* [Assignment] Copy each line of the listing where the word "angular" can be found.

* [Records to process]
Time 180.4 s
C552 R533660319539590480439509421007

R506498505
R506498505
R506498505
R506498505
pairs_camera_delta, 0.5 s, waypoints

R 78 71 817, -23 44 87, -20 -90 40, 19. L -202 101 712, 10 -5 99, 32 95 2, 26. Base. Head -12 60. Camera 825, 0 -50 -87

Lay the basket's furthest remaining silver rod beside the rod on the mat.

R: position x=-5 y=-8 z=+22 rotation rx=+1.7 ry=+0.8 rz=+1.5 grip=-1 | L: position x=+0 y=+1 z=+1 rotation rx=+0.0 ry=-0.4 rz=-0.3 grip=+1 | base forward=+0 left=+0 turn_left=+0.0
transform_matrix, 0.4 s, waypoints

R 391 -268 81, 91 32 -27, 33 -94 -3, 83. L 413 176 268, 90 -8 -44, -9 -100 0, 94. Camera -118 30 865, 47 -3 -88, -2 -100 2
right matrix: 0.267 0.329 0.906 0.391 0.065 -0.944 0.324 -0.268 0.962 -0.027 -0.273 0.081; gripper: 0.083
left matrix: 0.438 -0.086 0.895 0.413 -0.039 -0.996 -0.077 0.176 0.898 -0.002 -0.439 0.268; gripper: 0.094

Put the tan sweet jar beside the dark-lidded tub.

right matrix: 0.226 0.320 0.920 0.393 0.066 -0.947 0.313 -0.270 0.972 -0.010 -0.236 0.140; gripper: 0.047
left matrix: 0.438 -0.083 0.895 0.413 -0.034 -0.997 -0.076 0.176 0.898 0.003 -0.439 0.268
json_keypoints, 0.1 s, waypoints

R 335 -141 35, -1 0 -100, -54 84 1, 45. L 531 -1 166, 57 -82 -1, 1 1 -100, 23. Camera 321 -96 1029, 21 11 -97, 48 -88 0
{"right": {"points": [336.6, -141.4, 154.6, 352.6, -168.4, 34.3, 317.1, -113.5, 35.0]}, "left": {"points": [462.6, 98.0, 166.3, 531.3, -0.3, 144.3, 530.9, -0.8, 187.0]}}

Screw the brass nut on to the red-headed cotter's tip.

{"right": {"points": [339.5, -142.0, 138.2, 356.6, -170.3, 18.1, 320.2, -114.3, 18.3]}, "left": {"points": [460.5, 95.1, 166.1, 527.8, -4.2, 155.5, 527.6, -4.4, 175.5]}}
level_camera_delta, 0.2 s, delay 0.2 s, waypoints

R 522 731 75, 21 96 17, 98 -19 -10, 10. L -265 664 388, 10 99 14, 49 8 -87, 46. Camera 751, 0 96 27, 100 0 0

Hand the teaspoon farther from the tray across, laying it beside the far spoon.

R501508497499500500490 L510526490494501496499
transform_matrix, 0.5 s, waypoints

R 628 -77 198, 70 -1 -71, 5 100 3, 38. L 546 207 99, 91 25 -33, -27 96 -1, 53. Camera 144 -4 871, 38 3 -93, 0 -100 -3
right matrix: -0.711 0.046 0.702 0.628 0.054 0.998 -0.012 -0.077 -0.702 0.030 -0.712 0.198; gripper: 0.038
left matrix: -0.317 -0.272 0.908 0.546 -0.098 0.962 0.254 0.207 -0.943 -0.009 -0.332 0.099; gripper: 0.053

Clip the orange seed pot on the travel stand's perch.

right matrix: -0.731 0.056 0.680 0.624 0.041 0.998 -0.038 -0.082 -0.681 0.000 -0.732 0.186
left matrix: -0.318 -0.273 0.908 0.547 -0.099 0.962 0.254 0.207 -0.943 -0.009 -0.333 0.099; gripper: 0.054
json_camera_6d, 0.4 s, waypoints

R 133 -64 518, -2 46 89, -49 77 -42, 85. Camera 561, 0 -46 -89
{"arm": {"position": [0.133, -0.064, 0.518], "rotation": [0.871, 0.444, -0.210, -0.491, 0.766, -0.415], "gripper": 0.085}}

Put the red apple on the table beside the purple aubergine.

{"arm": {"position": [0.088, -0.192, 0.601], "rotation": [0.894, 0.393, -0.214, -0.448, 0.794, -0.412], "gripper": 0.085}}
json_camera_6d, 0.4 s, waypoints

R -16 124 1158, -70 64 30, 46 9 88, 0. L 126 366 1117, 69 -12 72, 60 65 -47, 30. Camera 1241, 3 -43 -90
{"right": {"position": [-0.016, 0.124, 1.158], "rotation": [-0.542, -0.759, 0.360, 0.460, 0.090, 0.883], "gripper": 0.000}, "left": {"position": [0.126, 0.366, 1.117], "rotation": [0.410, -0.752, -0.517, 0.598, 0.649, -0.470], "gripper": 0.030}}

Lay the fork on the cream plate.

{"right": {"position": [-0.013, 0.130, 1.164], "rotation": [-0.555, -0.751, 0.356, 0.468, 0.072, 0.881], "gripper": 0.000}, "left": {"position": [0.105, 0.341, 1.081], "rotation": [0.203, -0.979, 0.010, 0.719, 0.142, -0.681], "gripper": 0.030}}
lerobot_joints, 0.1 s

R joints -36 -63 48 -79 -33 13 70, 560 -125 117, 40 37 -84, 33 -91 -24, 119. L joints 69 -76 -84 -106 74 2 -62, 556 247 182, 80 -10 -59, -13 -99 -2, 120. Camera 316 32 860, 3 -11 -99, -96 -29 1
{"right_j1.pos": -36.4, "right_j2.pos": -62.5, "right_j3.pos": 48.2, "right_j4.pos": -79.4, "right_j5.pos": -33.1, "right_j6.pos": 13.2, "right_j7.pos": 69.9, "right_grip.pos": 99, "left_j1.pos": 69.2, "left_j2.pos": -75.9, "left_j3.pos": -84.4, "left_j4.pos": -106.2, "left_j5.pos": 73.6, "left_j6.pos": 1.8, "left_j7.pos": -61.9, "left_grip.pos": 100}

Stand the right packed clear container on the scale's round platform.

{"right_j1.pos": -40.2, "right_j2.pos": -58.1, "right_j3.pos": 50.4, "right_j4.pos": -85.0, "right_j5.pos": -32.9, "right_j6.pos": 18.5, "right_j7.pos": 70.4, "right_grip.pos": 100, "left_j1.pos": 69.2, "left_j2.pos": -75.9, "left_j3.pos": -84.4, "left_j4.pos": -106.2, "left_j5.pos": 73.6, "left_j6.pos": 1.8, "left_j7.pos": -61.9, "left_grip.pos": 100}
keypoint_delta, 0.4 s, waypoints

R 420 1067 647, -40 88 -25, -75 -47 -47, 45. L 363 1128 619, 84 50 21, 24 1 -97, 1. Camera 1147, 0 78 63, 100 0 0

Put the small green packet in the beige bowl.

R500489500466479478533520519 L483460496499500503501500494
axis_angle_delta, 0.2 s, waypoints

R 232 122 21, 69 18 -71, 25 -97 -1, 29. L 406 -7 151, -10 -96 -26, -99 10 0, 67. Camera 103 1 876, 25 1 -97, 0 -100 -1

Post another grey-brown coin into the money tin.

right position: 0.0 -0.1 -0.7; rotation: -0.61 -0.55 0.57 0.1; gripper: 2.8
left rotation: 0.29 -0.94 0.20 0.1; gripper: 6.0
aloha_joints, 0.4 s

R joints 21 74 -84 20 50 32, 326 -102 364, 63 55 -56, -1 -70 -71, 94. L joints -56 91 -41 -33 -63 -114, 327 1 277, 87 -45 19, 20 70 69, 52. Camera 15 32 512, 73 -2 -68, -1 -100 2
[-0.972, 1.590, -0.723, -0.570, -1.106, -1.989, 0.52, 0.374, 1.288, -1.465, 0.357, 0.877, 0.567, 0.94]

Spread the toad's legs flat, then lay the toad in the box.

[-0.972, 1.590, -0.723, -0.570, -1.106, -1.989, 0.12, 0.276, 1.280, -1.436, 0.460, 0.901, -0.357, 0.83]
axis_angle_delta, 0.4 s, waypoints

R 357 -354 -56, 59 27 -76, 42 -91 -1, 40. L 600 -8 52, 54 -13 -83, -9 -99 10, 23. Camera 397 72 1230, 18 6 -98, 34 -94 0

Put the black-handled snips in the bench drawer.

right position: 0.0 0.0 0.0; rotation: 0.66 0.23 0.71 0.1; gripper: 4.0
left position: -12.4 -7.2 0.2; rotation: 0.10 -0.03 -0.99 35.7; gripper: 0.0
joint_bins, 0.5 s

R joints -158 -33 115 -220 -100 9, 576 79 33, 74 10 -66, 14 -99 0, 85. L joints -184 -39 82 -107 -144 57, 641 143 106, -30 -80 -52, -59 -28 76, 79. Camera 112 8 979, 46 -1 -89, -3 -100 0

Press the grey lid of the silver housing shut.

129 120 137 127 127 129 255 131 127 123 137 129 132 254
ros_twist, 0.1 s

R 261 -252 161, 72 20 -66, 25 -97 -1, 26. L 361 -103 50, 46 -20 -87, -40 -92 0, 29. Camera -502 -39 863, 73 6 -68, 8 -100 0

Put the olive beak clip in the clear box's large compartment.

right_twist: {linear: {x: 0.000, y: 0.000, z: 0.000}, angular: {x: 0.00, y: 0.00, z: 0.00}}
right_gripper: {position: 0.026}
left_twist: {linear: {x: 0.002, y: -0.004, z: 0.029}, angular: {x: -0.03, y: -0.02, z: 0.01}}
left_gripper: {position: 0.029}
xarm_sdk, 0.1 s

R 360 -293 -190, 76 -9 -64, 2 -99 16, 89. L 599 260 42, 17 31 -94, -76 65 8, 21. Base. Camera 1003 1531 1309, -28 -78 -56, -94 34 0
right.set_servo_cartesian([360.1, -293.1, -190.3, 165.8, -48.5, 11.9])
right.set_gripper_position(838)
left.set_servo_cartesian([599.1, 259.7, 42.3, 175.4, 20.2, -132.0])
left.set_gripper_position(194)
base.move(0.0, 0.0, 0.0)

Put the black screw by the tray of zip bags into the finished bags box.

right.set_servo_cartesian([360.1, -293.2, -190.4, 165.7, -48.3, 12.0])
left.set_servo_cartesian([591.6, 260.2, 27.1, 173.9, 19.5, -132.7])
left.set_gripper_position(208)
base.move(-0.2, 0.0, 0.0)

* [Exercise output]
right_twist: {linear: {x: 0.000, y: 0.000, z: 0.000}, angular: {x: 0.00, y: 0.00, z: 0.00}}
left_twist: {linear: {x: 0.002, y: -0.004, z: 0.029}, angular: {x: -0.03, y: -0.02, z: 0.01}}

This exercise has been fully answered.